Die Geschichte von Destiny 2 ist voll von ungenutztem Potenzial. Ein ehemaliger Entwickler von Bungie enthüllte kürzlich, wie oft Erweiterungen rund um Xivu Arath intern diskutiert wurden.

Die ikonische Antagonistin blieb in der aktuellen Erzählung weitgehend in der Schwebe. Fans warteten jahrelang auf einen finalen Showdown, der jedoch nie stattfand.

Was hinter den Kulissen geschah

Laut dem Bericht gab es zahlreiche Pitches für die Hive-Gottheit. Die Pläne waren oft konkret:

  • Die Ausarbeitung der Hintergrundgeschichte von Xivu Arath.
  • Fokus auf die kriegerische Natur ihres Kults.
  • Integration spezifischer Mechaniken für einen Raid oder Dungeon.

Warum die Pläne scheiterten

Die Produktion von Inhalten bei Bungie folgt strengen Zeitplänen und betriebswirtschaftlichen Vorgaben.
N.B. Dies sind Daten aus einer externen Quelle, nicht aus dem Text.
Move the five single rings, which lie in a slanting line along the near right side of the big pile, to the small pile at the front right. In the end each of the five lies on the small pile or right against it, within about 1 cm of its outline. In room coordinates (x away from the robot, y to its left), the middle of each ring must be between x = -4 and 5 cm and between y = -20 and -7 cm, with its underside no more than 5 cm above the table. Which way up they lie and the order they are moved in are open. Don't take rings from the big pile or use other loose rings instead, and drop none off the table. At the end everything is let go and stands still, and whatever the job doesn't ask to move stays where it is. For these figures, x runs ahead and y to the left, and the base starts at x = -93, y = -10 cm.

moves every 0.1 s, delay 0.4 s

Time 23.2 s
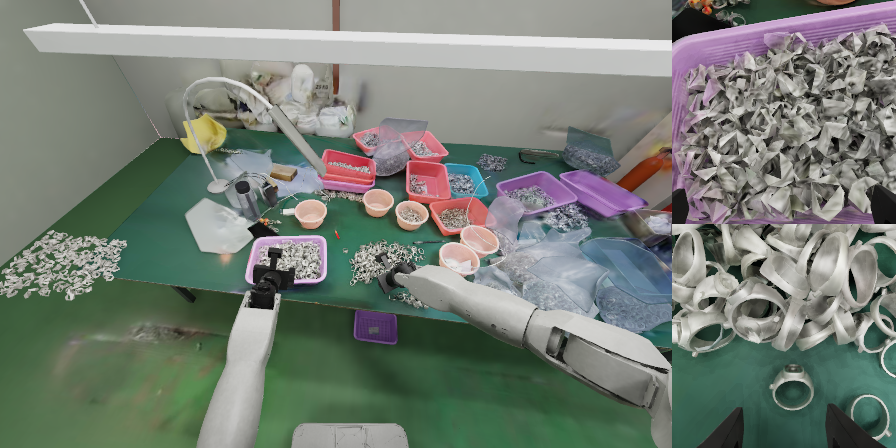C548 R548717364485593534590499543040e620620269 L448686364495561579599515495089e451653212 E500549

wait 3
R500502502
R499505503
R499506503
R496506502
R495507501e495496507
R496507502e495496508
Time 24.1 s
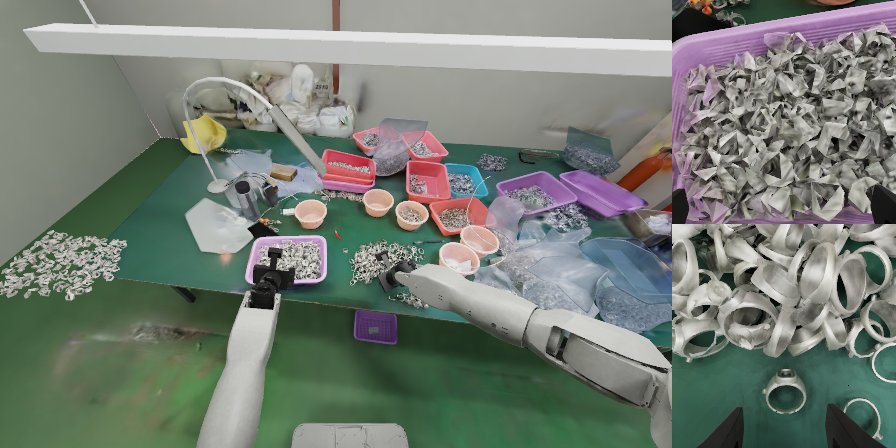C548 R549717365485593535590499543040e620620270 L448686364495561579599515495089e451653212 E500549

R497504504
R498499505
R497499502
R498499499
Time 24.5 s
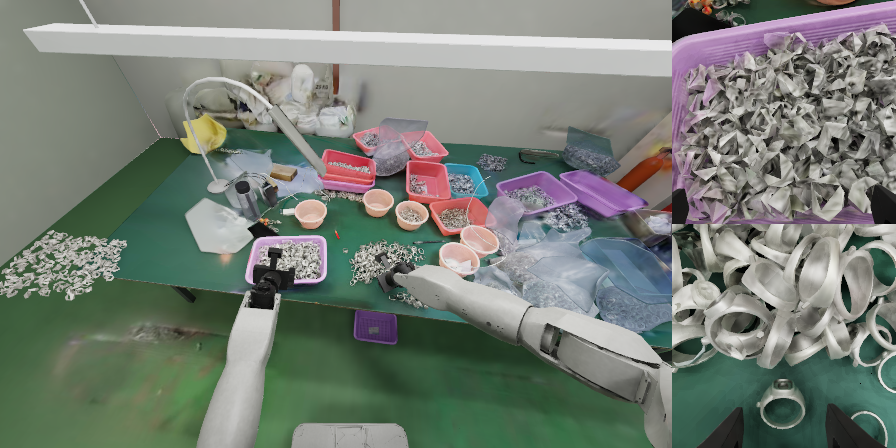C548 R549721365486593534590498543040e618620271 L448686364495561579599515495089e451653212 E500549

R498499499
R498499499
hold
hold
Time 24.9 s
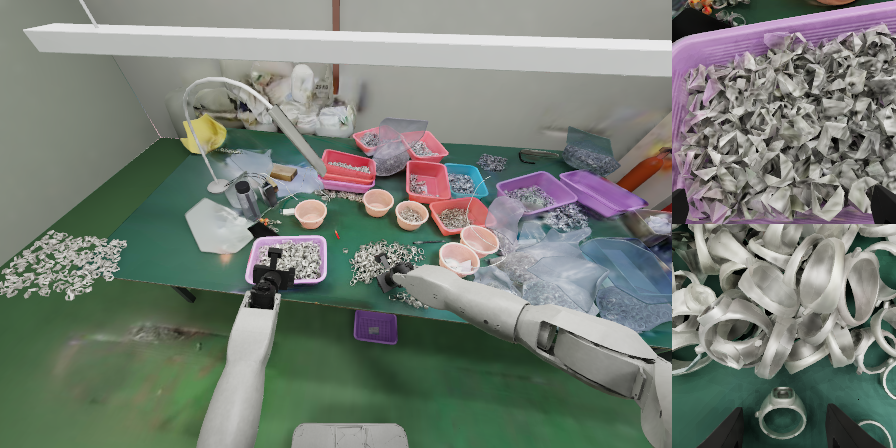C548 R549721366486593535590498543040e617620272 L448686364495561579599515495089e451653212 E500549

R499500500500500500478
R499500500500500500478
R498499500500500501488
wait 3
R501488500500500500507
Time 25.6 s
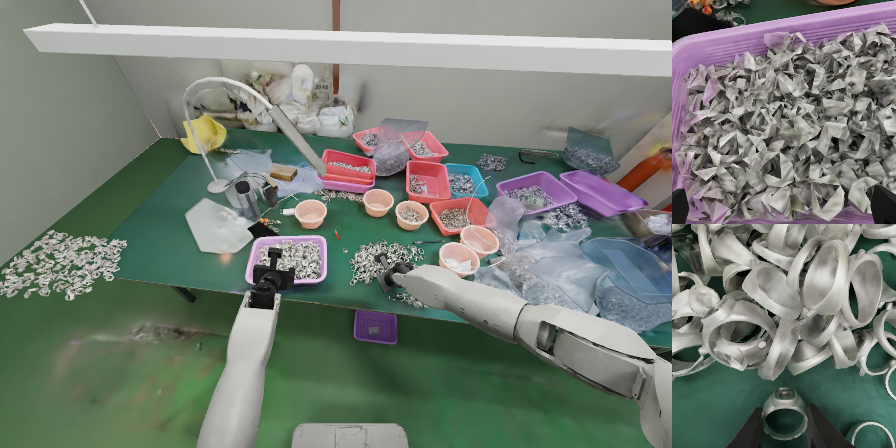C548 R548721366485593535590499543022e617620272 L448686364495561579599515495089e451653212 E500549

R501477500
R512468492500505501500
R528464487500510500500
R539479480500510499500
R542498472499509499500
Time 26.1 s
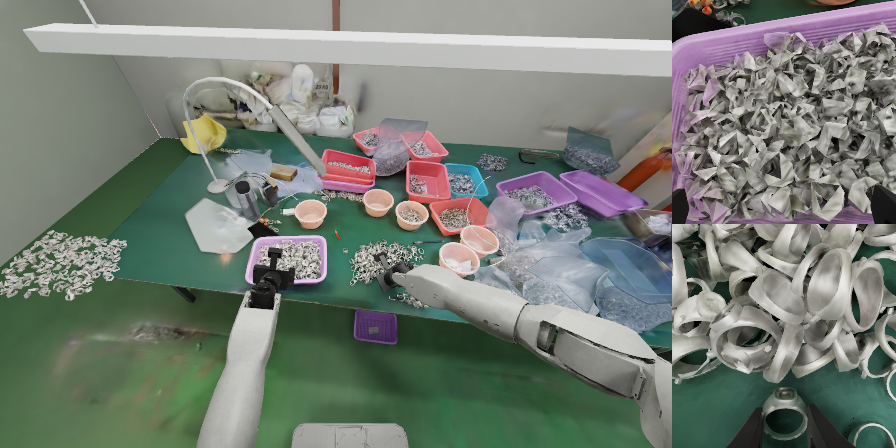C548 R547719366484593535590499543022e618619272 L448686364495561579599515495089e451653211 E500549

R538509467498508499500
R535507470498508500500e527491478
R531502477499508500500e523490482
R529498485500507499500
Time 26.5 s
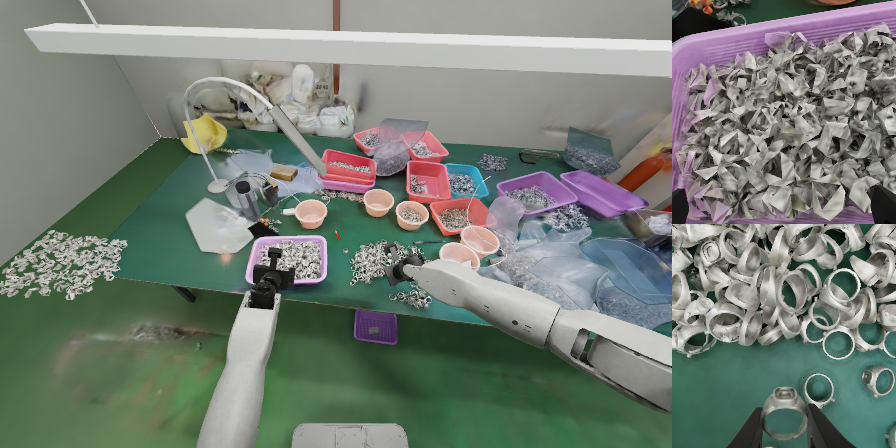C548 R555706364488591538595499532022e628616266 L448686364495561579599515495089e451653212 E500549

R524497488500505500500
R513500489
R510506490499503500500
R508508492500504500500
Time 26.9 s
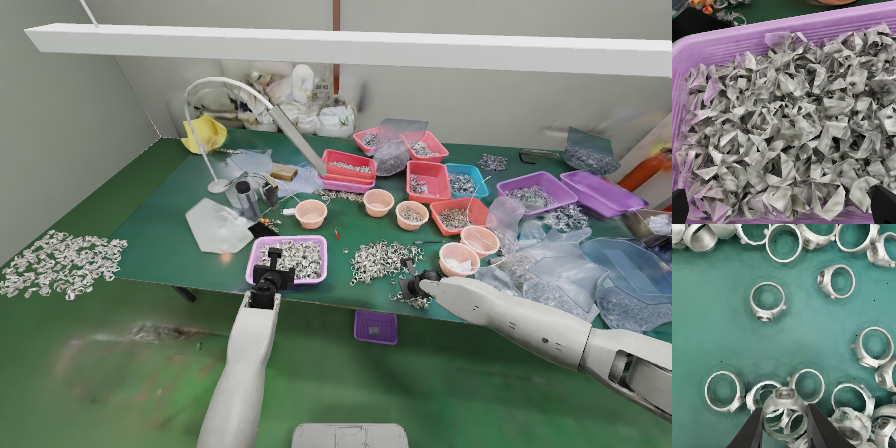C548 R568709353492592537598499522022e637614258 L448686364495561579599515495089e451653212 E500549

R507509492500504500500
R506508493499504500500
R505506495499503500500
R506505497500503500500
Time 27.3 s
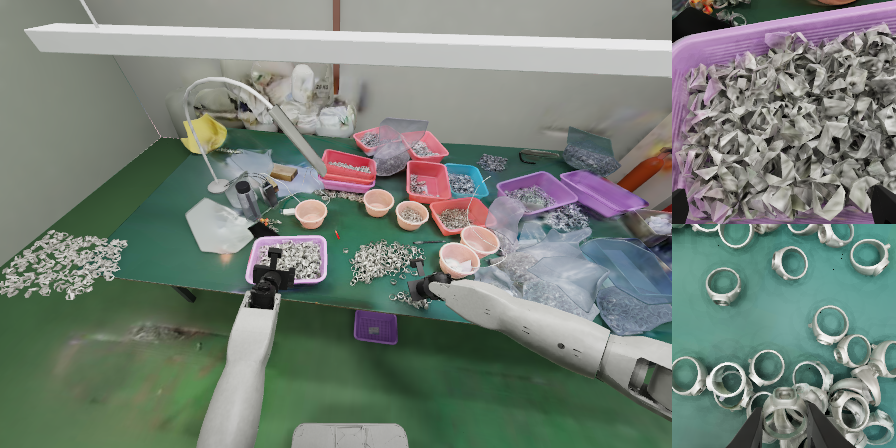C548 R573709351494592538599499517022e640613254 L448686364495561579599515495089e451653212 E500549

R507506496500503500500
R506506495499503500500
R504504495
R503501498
Viele Konzepte für Xivu Arath landeten direkt in der Schublade.

Einige Gründe für die Absagen:

  • Kapazitätsengpässe während der Entwicklung von The Final Shape.
  • Priorisierung anderer erzählerischer Handlungsstränge.
  • Schwierigkeiten bei der spielerischen Umsetzung ihrer gottgleichen Macht.

Ein offenes Ende

Die Community reagierte auf diese Enthüllungen mit Frustration. Viele Spieler sahen in Xivu Arath die einzige verbliebene Bedrohung von ähnlichem Kaliber wie Oryx oder Savathûn.

Aktuell existiert die Kriegsgöttin eher als Randnotiz in der Überlieferung des Spiels. Ihre Zukunft in der Welt von Destiny 2 bleibt ungewiss.